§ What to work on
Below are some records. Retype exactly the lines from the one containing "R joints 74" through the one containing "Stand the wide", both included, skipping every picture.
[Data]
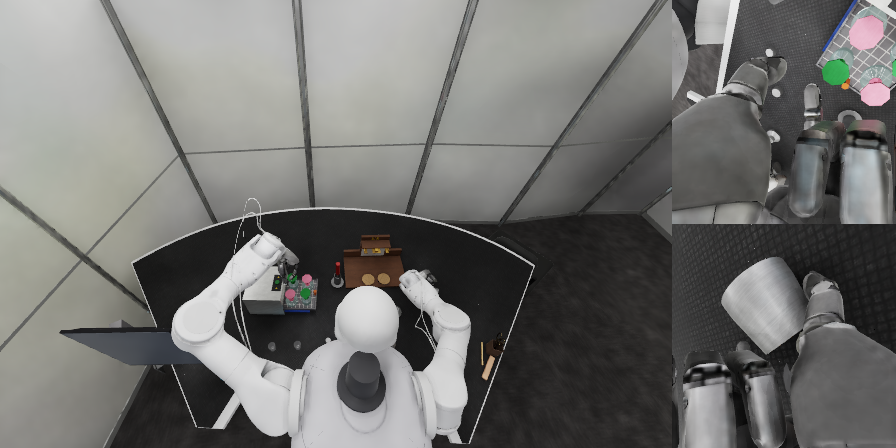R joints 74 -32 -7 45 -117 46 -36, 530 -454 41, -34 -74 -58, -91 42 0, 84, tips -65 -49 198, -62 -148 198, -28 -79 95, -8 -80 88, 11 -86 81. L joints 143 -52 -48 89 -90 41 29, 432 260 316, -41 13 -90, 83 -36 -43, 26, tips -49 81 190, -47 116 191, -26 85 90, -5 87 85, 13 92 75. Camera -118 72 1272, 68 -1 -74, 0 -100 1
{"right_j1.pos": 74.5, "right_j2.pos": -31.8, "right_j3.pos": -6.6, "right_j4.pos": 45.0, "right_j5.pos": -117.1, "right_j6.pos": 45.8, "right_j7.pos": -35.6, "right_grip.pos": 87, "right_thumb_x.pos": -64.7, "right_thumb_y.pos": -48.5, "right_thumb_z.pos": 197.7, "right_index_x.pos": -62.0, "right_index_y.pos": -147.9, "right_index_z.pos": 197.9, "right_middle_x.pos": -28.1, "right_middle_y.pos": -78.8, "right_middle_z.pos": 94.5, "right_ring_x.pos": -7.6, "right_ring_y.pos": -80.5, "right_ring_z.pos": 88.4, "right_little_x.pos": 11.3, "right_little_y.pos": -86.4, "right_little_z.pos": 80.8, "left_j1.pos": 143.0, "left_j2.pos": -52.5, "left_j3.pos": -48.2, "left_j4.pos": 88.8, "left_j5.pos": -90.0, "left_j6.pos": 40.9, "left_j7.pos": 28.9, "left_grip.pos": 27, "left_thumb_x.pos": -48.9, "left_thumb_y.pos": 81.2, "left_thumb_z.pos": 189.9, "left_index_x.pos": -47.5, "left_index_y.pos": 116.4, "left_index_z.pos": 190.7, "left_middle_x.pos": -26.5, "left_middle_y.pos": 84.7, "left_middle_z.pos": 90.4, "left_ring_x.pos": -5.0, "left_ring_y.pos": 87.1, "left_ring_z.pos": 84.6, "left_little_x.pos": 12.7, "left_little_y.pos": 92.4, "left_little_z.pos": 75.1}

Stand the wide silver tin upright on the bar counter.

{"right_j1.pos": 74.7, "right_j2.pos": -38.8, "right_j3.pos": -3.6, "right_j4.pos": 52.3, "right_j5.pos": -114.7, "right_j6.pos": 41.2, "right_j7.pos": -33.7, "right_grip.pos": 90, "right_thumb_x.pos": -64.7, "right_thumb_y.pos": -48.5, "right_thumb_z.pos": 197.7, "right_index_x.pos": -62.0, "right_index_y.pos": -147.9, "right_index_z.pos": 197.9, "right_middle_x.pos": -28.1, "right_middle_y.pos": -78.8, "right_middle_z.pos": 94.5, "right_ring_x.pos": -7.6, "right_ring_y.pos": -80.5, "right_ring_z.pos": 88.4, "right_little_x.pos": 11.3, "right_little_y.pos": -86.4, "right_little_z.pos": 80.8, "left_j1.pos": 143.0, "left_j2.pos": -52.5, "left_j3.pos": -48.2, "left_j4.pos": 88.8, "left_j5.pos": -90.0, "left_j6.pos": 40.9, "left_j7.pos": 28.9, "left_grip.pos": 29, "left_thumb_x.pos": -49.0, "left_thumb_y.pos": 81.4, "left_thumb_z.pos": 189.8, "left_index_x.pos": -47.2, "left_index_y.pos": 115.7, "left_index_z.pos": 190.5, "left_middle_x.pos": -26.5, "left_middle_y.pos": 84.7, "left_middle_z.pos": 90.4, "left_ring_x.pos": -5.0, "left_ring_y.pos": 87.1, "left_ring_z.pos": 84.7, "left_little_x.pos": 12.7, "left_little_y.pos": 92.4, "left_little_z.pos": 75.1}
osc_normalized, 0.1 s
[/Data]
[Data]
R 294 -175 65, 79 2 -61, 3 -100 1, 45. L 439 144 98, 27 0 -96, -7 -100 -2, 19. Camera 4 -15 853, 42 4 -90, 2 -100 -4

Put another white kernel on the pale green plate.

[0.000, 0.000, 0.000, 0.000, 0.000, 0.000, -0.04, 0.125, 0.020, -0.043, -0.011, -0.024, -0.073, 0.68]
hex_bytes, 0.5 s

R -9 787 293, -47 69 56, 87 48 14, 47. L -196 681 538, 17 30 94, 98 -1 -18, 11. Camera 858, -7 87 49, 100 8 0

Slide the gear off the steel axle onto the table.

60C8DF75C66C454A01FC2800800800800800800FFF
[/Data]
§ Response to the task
R joints 74 -32 -7 45 -117 46 -36, 530 -454 41, -34 -74 -58, -91 42 0, 84, tips -65 -49 198, -62 -148 198, -28 -79 95, -8 -80 88, 11 -86 81. L joints 143 -52 -48 89 -90 41 29, 432 260 316, -41 13 -90, 83 -36 -43, 26, tips -49 81 190, -47 116 191, -26 85 90, -5 87 85, 13 92 75. Camera -118 72 1272, 68 -1 -74, 0 -100 1
{"right_j1.pos": 74.5, "right_j2.pos": -31.8, "right_j3.pos": -6.6, "right_j4.pos": 45.0, "right_j5.pos": -117.1, "right_j6.pos": 45.8, "right_j7.pos": -35.6, "right_grip.pos": 87, "right_thumb_x.pos": -64.7, "right_thumb_y.pos": -48.5, "right_thumb_z.pos": 197.7, "right_index_x.pos": -62.0, "right_index_y.pos": -147.9, "right_index_z.pos": 197.9, "right_middle_x.pos": -28.1, "right_middle_y.pos": -78.8, "right_middle_z.pos": 94.5, "right_ring_x.pos": -7.6, "right_ring_y.pos": -80.5, "right_ring_z.pos": 88.4, "right_little_x.pos": 11.3, "right_little_y.pos": -86.4, "right_little_z.pos": 80.8, "left_j1.pos": 143.0, "left_j2.pos": -52.5, "left_j3.pos": -48.2, "left_j4.pos": 88.8, "left_j5.pos": -90.0, "left_j6.pos": 40.9, "left_j7.pos": 28.9, "left_grip.pos": 27, "left_thumb_x.pos": -48.9, "left_thumb_y.pos": 81.2, "left_thumb_z.pos": 189.9, "left_index_x.pos": -47.5, "left_index_y.pos": 116.4, "left_index_z.pos": 190.7, "left_middle_x.pos": -26.5, "left_middle_y.pos": 84.7, "left_middle_z.pos": 90.4, "left_ring_x.pos": -5.0, "left_ring_y.pos": 87.1, "left_ring_z.pos": 84.6, "left_little_x.pos": 12.7, "left_little_y.pos": 92.4, "left_little_z.pos": 75.1}

Stand the wide silver tin upright on the bar counter.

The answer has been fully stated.